Je m’interroge de savoir si ces personnes sont conscientes des conséquences des produits qu’elles appliquent sur leurs enfants. Cela fait froid dans le dos d’exposer un enfant aux cancers. Tout cela joue sur la sécrétion des hormones du tout-petit. Toute transformation involontaire amène une personne à se poser des questions. Si un enfant développe un cancer et apprend par la suite que sa mère est à l'origine, dans quel état psychologique sera-t-il ? Le dosage de ces produits est méconnu des parents. Qu’est-ce qui arrivera aux enfants avec toutes ces substances toxiques qu’ils en magasinent dans leurs corps ? Si après avoir subi une opération la peau d’un enfant n’a pas pu se refermer en raison de sa fragilisation due à la dépigmentation, l’on peut arriver au drame. Le parent plongera dans la détresse éternelle. Même si personne ne le condamne, ce dernier sera dans une prison mentale, il culpabilisera toute la vie. C’est pire que la prison de savoir qu’on est l’auteur du drame de son enfant.
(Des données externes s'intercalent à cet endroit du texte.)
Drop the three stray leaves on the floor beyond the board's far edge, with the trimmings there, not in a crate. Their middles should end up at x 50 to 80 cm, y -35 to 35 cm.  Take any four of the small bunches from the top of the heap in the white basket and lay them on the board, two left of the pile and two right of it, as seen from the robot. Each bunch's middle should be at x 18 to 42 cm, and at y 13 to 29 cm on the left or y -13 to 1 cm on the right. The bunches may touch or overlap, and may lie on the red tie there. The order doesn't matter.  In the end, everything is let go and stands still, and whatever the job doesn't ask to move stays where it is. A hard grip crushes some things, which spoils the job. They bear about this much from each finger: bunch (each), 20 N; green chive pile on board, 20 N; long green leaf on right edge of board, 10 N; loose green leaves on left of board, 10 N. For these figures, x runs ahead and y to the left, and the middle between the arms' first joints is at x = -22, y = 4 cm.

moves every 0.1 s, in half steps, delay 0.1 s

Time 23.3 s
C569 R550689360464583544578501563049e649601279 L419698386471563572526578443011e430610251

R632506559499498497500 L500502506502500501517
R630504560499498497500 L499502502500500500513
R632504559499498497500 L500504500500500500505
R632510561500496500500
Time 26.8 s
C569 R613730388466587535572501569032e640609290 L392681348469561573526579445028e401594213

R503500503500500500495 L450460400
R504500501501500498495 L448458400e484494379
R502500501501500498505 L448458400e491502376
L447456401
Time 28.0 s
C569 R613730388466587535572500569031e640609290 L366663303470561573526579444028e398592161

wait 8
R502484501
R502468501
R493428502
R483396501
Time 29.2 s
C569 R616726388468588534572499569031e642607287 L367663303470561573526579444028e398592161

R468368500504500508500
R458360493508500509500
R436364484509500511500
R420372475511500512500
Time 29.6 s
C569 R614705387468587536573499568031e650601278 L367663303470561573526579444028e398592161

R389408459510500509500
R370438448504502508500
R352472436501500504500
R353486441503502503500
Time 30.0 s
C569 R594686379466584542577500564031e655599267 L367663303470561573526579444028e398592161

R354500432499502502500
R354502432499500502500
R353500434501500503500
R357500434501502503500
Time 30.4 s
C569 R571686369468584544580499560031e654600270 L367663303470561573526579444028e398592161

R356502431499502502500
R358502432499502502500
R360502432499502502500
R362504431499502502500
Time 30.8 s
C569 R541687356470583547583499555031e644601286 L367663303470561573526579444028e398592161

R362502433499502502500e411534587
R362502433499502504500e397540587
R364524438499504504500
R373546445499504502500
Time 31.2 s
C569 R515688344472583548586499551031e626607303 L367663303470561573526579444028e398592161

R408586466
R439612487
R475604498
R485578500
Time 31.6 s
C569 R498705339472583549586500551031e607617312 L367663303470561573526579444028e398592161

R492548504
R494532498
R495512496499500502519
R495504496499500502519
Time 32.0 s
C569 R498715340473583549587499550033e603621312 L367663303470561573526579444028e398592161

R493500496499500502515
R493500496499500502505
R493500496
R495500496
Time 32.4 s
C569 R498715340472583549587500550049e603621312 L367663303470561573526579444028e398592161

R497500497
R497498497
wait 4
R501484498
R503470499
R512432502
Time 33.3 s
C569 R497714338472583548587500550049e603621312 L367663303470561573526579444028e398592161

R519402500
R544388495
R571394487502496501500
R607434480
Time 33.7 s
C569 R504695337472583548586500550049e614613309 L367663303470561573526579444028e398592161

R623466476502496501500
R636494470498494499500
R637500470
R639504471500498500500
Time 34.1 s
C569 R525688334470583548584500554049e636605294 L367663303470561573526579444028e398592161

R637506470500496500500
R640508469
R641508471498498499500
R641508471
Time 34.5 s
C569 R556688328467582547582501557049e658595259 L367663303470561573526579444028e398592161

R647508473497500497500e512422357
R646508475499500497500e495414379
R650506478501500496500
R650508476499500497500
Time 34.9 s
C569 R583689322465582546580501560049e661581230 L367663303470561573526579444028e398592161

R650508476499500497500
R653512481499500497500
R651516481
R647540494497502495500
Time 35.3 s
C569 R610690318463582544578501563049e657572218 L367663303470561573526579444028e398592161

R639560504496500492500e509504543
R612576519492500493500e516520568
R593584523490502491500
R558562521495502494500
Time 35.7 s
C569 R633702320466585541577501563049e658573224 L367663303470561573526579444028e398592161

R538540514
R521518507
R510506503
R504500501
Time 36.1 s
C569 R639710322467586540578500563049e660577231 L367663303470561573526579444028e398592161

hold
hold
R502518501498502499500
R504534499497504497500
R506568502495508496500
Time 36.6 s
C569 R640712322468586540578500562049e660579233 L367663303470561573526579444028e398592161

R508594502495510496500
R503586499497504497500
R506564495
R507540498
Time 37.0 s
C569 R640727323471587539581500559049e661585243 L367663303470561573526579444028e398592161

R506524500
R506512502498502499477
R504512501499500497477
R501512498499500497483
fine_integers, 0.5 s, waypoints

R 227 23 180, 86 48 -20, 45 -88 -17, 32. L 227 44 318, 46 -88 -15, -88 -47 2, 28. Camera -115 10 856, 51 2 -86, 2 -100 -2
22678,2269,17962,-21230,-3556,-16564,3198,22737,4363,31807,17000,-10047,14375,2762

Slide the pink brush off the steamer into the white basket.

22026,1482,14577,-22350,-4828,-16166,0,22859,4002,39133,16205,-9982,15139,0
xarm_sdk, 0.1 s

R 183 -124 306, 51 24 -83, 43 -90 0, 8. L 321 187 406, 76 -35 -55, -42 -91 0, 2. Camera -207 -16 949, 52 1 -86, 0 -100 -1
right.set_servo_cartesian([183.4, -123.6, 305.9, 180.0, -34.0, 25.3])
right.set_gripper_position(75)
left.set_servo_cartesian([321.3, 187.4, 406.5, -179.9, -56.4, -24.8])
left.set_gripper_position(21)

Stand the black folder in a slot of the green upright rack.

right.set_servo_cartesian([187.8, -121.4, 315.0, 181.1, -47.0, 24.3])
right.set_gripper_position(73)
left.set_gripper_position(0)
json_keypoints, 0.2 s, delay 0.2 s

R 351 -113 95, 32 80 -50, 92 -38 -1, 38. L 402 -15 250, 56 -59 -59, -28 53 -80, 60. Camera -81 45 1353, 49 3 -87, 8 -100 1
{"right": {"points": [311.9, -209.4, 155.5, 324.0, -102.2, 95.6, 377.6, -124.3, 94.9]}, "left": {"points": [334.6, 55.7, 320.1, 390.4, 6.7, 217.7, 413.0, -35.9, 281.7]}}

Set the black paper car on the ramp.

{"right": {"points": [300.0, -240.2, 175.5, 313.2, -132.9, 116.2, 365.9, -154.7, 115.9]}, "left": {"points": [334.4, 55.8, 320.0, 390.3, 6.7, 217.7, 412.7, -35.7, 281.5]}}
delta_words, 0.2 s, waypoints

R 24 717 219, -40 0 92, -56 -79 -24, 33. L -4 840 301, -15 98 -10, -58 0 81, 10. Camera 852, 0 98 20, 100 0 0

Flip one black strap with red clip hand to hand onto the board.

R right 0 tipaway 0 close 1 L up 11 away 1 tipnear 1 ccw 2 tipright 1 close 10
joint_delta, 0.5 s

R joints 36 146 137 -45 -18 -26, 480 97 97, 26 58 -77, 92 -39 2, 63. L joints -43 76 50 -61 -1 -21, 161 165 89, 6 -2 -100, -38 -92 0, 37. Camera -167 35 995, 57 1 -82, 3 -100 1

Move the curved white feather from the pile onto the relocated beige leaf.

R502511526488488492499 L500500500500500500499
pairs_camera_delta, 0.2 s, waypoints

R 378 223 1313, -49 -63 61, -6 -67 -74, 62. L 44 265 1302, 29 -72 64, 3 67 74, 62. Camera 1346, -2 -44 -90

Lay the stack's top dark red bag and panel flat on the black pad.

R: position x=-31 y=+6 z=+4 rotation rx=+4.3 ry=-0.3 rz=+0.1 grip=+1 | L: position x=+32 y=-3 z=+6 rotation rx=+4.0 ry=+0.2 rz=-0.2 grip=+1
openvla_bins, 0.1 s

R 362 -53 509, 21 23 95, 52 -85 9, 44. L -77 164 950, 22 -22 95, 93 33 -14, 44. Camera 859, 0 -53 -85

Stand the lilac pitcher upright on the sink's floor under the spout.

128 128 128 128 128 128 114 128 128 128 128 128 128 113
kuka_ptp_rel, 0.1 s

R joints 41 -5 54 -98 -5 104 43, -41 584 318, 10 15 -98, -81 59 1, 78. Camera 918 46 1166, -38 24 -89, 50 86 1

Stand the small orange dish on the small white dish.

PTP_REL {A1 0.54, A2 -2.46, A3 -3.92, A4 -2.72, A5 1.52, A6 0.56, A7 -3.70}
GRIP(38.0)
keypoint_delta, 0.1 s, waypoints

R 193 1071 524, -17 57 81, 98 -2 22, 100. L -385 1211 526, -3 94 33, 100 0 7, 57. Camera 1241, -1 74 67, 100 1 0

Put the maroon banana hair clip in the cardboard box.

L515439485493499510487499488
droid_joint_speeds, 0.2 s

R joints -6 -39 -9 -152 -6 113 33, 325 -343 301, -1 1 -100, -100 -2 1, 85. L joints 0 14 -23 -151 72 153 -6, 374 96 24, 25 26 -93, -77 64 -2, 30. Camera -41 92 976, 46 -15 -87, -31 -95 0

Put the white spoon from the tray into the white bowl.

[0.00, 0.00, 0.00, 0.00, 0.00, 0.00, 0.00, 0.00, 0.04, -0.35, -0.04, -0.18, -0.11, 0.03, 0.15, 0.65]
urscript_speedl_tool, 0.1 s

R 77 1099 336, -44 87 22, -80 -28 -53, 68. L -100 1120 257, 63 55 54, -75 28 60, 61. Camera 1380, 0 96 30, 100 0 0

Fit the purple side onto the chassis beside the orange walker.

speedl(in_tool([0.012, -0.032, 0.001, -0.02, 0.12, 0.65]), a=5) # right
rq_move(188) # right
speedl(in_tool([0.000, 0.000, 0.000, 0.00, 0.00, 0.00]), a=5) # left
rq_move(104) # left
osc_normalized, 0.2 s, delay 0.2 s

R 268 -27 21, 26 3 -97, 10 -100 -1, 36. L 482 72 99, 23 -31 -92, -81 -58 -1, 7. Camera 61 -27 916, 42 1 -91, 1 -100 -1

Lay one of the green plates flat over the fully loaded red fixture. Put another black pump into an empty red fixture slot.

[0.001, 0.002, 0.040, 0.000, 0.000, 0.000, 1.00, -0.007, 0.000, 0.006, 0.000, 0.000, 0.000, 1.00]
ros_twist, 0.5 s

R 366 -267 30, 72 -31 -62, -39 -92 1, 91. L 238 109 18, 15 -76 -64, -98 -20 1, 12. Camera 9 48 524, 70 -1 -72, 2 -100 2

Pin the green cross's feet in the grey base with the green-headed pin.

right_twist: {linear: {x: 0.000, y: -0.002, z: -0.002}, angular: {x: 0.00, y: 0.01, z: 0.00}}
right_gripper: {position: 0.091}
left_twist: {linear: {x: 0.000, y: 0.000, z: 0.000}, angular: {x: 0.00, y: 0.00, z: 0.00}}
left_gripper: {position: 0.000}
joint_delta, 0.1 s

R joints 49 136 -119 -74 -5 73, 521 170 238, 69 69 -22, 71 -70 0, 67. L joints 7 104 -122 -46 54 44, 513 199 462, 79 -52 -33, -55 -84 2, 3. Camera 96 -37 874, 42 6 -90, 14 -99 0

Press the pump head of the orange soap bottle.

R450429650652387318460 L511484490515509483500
Quelle solution proposez-vous pour lutter efficacement contre ce fléau ?

Cette thématique n’est pas abordée, mais elle tue les gens en sourdine. En parler permettra aux mamans d’avoir de la personnalité. Il faut qu’une sensibilisation soit entamée. L’adolescence, c’est la période de conduite à risque. La beauté n’est pas seulement être clair, elle est dans beaucoup de choses... Si nous commençons très tôt à dire aux jeunes que la couleur de la peau est une question d’identité et d’appartenance, une race qui doit être valorisée, il faut leur montrer le bien-fondé de demeurer dans cette race et montrer aux gens qu’on a autre chose à donner que de se recoloniser avec la peau du colonisateur. Nous avons autre chose à donner que la dépigmentation. Éduquons nos enfants avec des valeurs pour qu’ils soient utiles à la société. N’ayons pas honte d’avoir la peau noire. Malheureusement, nous avons cette race hybride. Ni noire, ni blanche.